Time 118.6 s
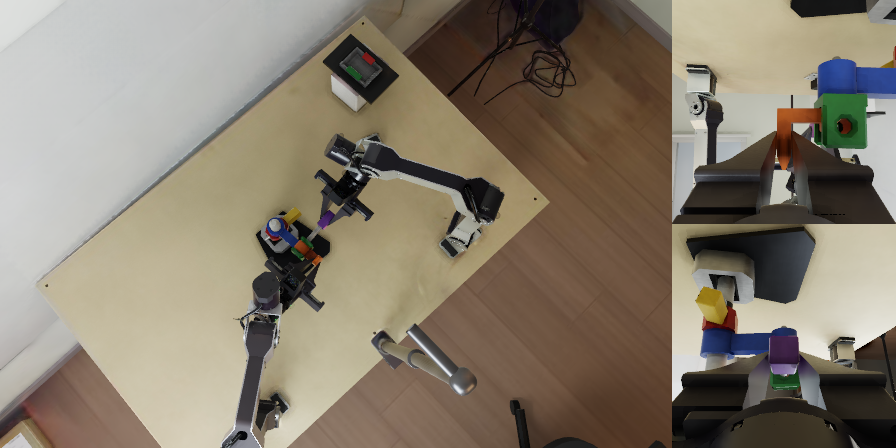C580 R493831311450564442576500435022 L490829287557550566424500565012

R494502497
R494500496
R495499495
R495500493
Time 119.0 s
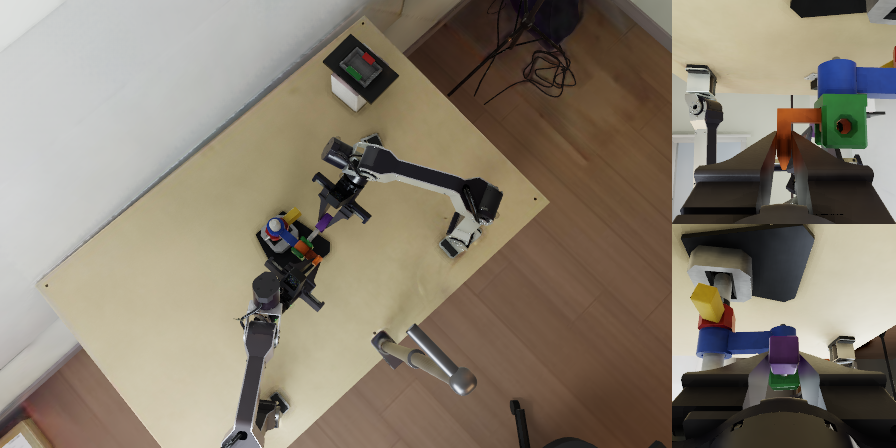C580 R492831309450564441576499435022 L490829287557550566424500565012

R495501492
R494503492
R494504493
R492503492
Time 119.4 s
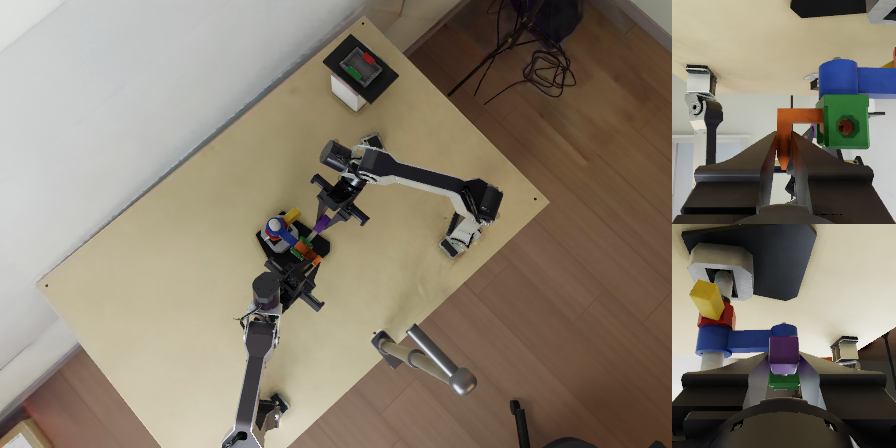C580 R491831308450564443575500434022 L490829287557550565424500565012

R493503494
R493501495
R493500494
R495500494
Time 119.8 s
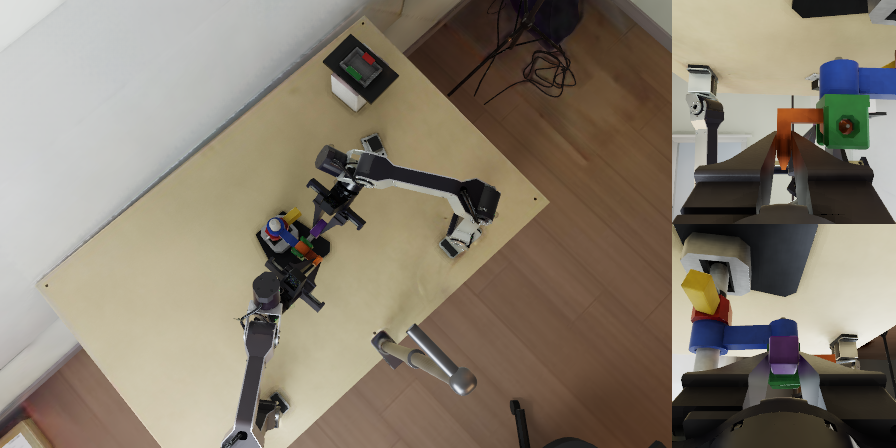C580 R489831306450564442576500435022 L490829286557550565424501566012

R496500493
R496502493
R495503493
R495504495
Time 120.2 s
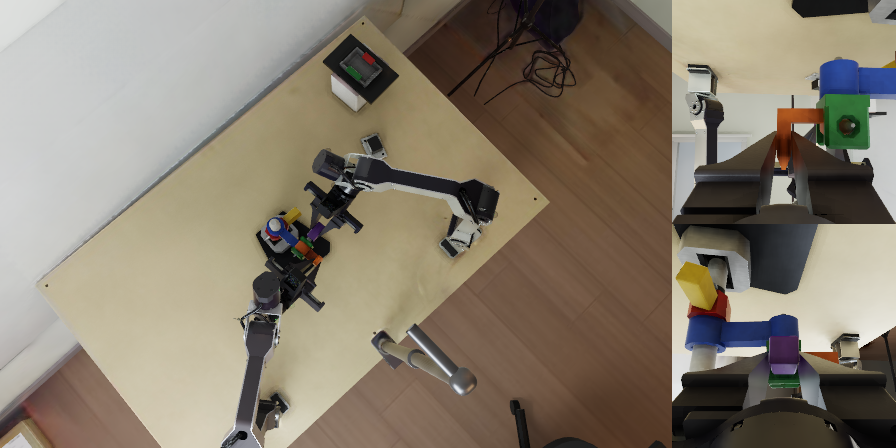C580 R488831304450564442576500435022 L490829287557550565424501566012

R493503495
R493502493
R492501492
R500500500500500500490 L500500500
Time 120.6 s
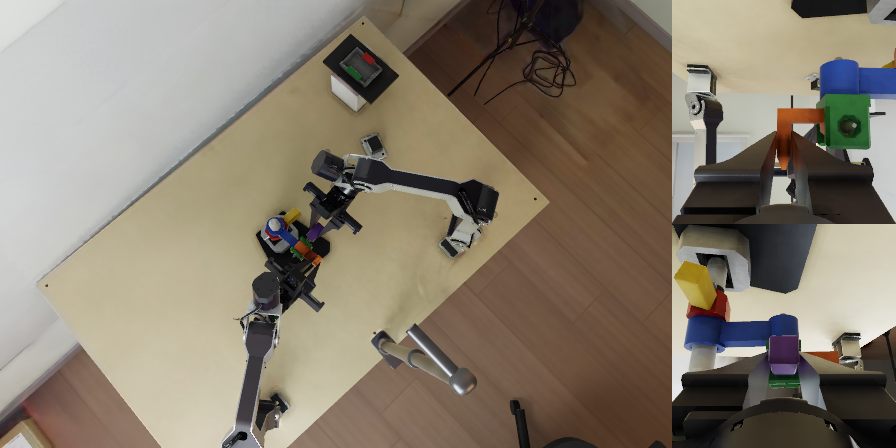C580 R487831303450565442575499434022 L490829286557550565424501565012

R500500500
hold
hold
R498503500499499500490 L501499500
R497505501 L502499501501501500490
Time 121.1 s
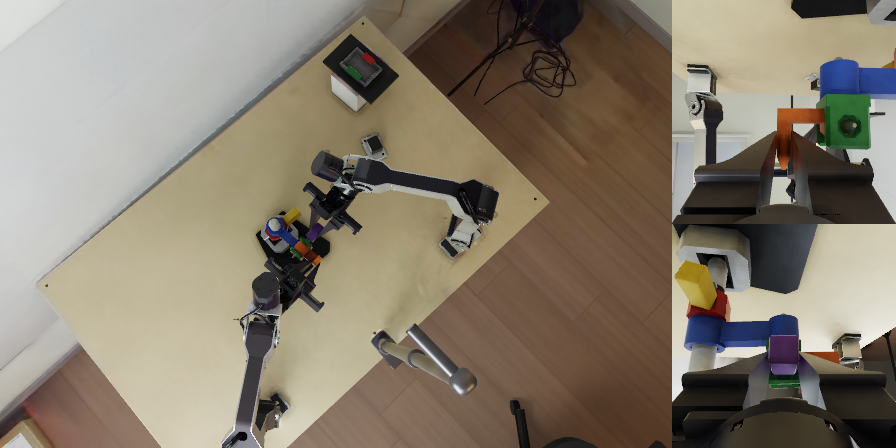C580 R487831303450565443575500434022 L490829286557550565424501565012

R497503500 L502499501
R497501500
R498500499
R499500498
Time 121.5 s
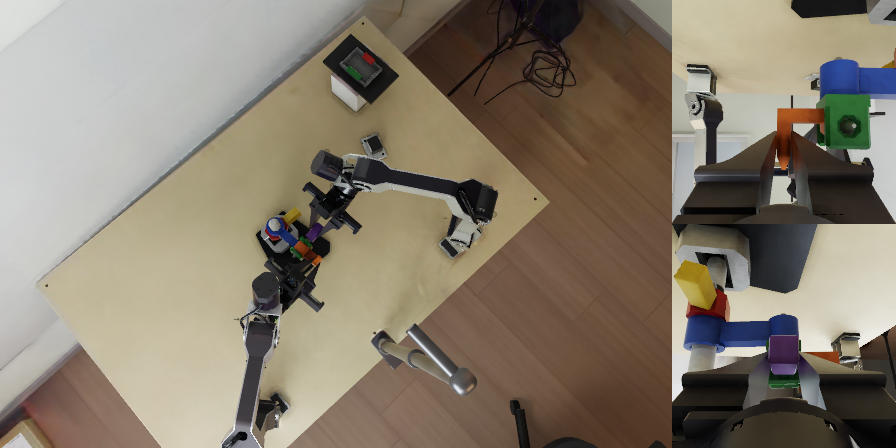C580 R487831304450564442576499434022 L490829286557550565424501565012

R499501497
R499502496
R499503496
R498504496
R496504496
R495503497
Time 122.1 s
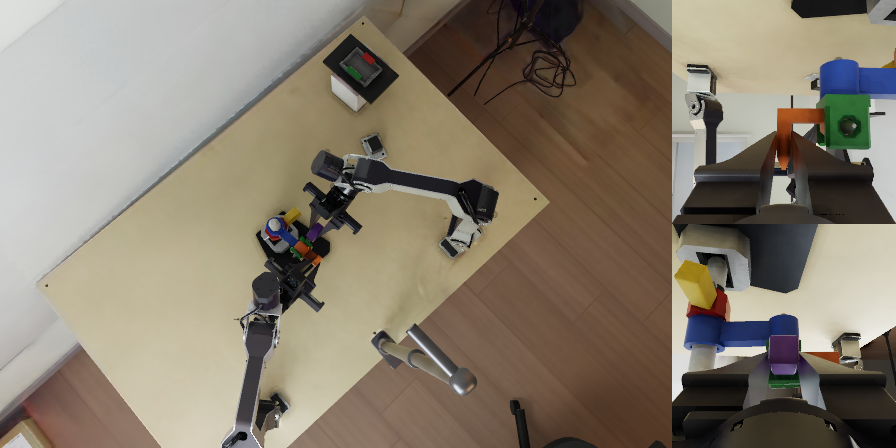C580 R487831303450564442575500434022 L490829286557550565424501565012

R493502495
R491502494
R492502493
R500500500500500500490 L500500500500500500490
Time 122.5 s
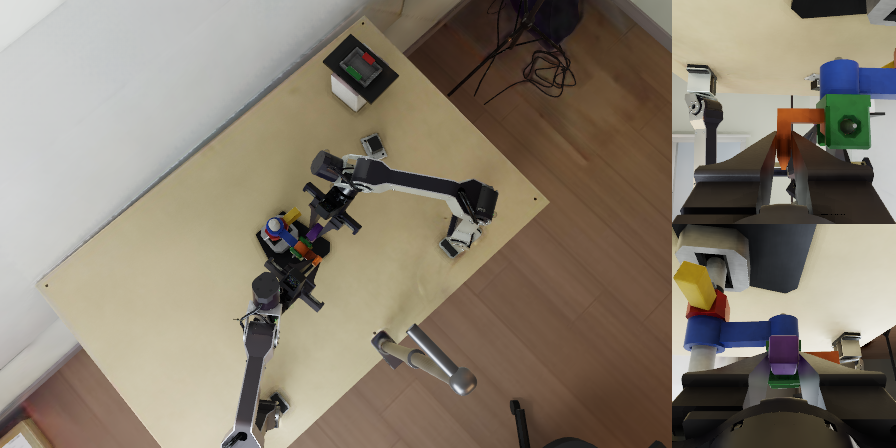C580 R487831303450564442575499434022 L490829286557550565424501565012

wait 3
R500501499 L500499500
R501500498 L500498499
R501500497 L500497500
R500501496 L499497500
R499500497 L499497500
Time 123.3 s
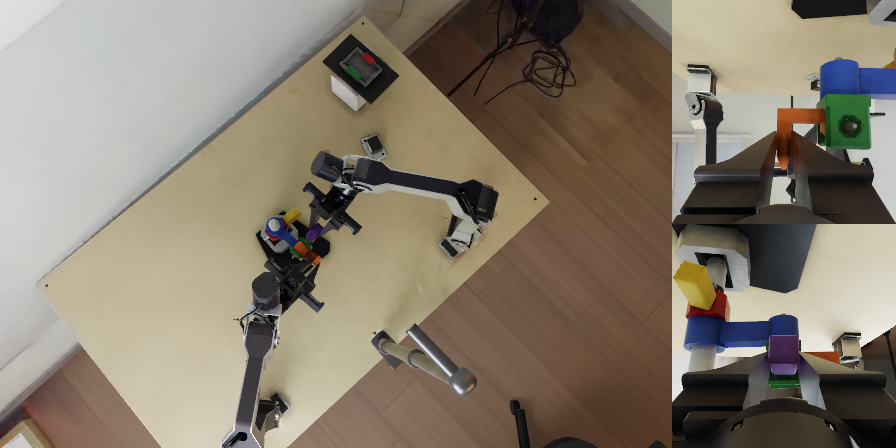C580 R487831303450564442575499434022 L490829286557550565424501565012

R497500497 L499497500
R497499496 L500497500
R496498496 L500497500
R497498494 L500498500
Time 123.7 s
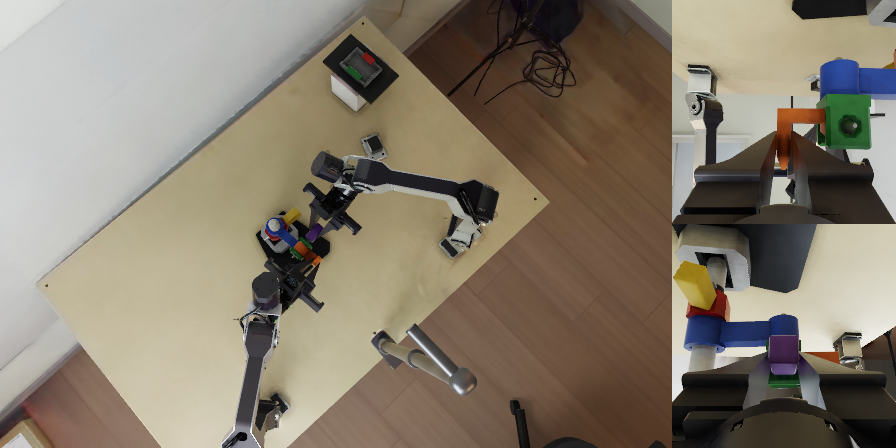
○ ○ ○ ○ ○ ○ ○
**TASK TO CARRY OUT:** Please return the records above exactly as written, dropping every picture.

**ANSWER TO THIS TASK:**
Time 118.6 s
C580 R493831311450564442576500435022 L490829287557550566424500565012

R494502497
R494500496
R495499495
R495500493
Time 119.0 s
C580 R492831309450564441576499435022 L490829287557550566424500565012

R495501492
R494503492
R494504493
R492503492
Time 119.4 s
C580 R491831308450564443575500434022 L490829287557550565424500565012

R493503494
R493501495
R493500494
R495500494
Time 119.8 s
C580 R489831306450564442576500435022 L490829286557550565424501566012

R496500493
R496502493
R495503493
R495504495
Time 120.2 s
C580 R488831304450564442576500435022 L490829287557550565424501566012

R493503495
R493502493
R492501492
R500500500500500500490 L500500500
Time 120.6 s
C580 R487831303450565442575499434022 L490829286557550565424501565012

R500500500
hold
hold
R498503500499499500490 L501499500
R497505501 L502499501501501500490
Time 121.1 s
C580 R487831303450565443575500434022 L490829286557550565424501565012

R497503500 L502499501
R497501500
R498500499
R499500498
Time 121.5 s
C580 R487831304450564442576499434022 L490829286557550565424501565012

R499501497
R499502496
R499503496
R498504496
R496504496
R495503497
Time 122.1 s
C580 R487831303450564442575500434022 L490829286557550565424501565012

R493502495
R491502494
R492502493
R500500500500500500490 L500500500500500500490
Time 122.5 s
C580 R487831303450564442575499434022 L490829286557550565424501565012

wait 3
R500501499 L500499500
R501500498 L500498499
R501500497 L500497500
R500501496 L499497500
R499500497 L499497500
Time 123.3 s
C580 R487831303450564442575499434022 L490829286557550565424501565012

R497500497 L499497500
R497499496 L500497500
R496498496 L500497500
R497498494 L500498500
Time 123.7 s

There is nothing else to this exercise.